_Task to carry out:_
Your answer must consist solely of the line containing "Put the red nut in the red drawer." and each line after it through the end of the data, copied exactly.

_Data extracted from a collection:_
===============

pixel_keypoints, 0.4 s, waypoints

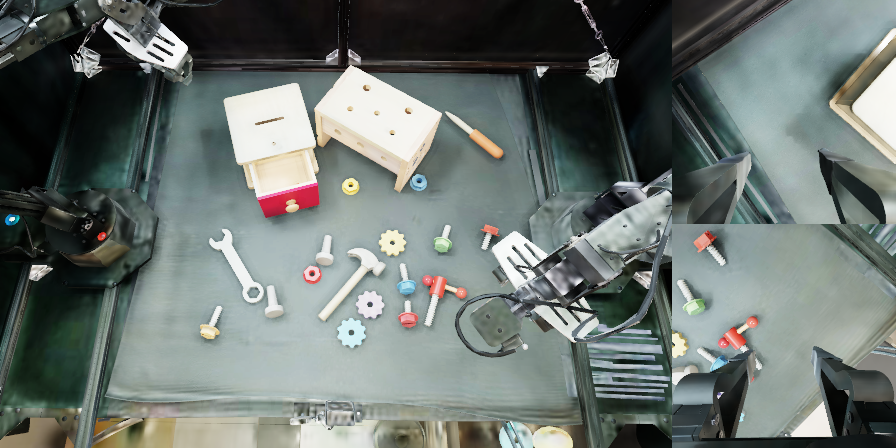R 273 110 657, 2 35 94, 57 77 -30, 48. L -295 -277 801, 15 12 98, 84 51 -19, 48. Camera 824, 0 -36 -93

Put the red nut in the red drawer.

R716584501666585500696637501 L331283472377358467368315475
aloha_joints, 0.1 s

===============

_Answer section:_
Put the red nut in the red drawer.

R716584501666585500696637501 L331283472377358467368315475
aloha_joints, 0.1 s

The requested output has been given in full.